LA CAZA DE LA BALLENA

El frágil límite de la supervivencia

La caza de la ballena fue una actividad tan antigua que es muy difícil saber quiénes, cuándo y cómo comenzaron esta especialidad pesquera, aunque lo que si es cierto que las primeras referencias documentales que lo confirman hacen referencia a los vascos en plena Edad Media. La pesca costera de estos cetáceos se llevaba a cabo a lo largo de seis meses -en la época de otoño e invierno-, que con la intención de parir sus crías, las ballenas francas (Eubalaena glaciales glacialis) frecuentaban las templadas aguas del Golfo de Vizcaya.
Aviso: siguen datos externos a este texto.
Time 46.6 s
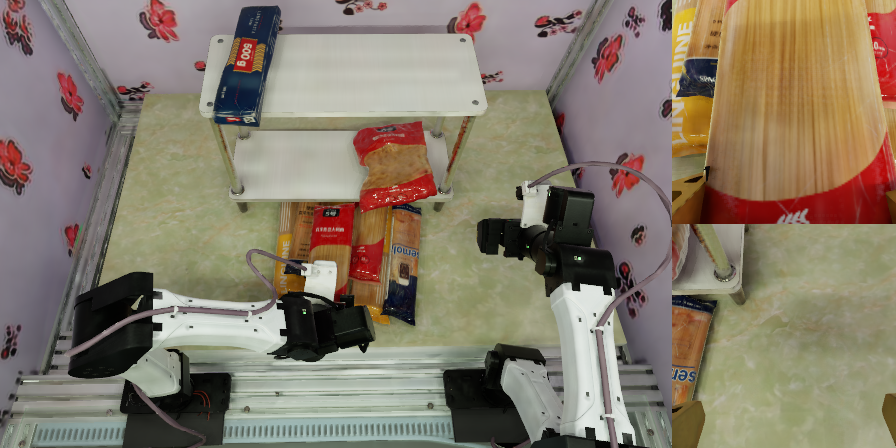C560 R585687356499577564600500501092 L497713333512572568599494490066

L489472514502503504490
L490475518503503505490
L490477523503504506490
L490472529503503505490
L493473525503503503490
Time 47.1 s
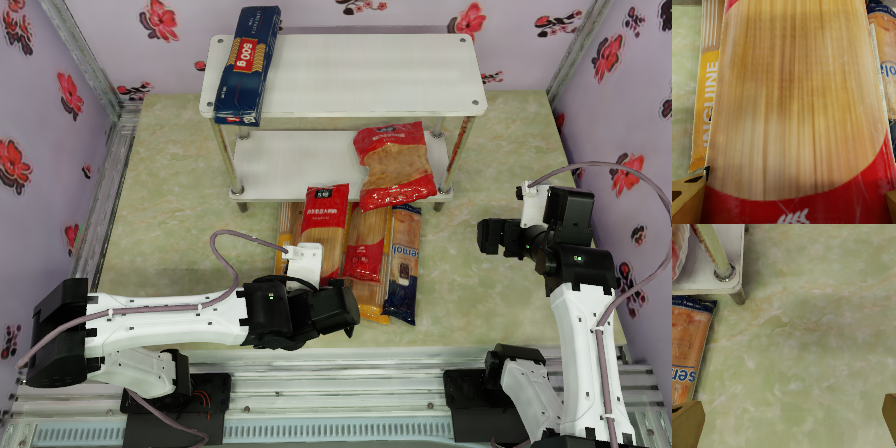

Era en esta época cuando los nativos de las costas vascas, y de gran parte del cantábrico, se apostaban en altas atalayas con la intención de divisar a este magnífico cetáceo, embarcándose en rápidos y silenciosos botes y darles caza.

La pesca de altura de ballenas se llevaba a cabo en aguas de Terranova y Labrador (Canadá) durante los siglos XVI y XVII, así lo confirman documentos de época y estudios contemporáneos, hasta que el Tratado de Utrecht en 1713 puso punto y final a esta actividad por parte de los pescadores vascos. Esto provocó que flotas extranjeras, principalmente inglesas y holandesas, fueran adiestradas en las técnicas de caza por las tripulaciones vascas, que estaban considerados como hábiles marinos y especializados arponeros. Restos arqueológicos hallados en Terranova y Labrador confirman la importante actividad que desarrollaron los balleneros vascos durante estos siglos.

El principal motivo por el cual se cazaban los cetáceos era su gruesa capa de grasa que rodea todo su cuerpo. Grasa de la que se obtenía aceite, también llamado saín, que se extraía por el calentamiento a altas temperaturas de dicha grasa, se llegó a aplicar para la fabricación de una gran variedad de productos: Jabones, champús, detergentes, lápices de labios, pinturas, lubricantes para máquinas, hasta para la glicerina de explosivos, pero su uso más extendido era para crear aceite para su uso en lámparas como combustible.

Lo que queda claro es que la caza de la ballena se convirtió en toda una industria ligada a unos intereses tan fuertes, que a lo largo de siglos hizo que las ballenas y los cachalotes corrieran peligro de extinguirse. Hoy, y tras conocer estos heroicos tiempos, se descubre también que fueron épocas sangrientas, en las que el hombre se descubrió de nuevo como un gran depredador. Es claro que la recuperación de estos cetáceos puede servir para ir solventando una inmensa deuda que tenemos con la naturaleza, de la cuál, no deberíamos olvidar nunca que somos una parte.